Racismo extrínseco: baseiam a sua discriminação entre os povos na crença de que os


membros de raças diferentes se distinguem em certos aspectos que autorizam um
tratamento diferencial- tais como honestidade, coragem, inteligência. Esse é um tipo de
racismo que os grupos dominados vêem-se forçados a desenvolver para enfrentar a
discriminação a que estão submetidos, como uma reação defensiva.

Racismo intrínseco: é aquele no qual pessoas fazem distinções de natureza moral entre
indivíduos de raças diferentes porque acreditam que cada raça tem um status moral
diferente, independente das características morais implicadas em sua essência racial.
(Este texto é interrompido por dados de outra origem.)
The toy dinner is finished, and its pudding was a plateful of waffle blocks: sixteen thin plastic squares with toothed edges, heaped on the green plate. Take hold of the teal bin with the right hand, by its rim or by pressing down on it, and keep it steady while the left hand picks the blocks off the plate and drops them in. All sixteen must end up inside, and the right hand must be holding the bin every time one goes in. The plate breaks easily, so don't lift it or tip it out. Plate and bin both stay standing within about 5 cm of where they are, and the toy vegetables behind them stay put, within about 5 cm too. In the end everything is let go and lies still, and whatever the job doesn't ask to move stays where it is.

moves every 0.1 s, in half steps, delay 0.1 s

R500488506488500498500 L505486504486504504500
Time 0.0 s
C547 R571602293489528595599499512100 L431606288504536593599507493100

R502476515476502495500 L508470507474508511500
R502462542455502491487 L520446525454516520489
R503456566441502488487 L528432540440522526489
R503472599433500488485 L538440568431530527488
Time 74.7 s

Essa dupla definição de racismo permite considerar todas as possibilidades nas


quais a ideia de raça empresta um sentido subjetivamente visado à ação social, cobrindo,
portanto, aquele campo que podemos definir, de modo estrito, como o campo das relações
raciais.

Reteorizando o racismo

A análise do campo discursivo do racismo, tanto antigo (biologismo) quanto novo


(diferencialismo cultural) introduziu a percepção de que, ao analisarem-se as hierarquias,
lidava-se com um mesmo processo sub-reptício de “naturalização” e um mesmo
essencialismo, escondidos sob diferentes fenômenos empíricos. Chamar racismo de
qualquer tipo de discriminação baseada em construções essencialistas significa transformar
o racismo em uma simples metáfora, numa imagem política.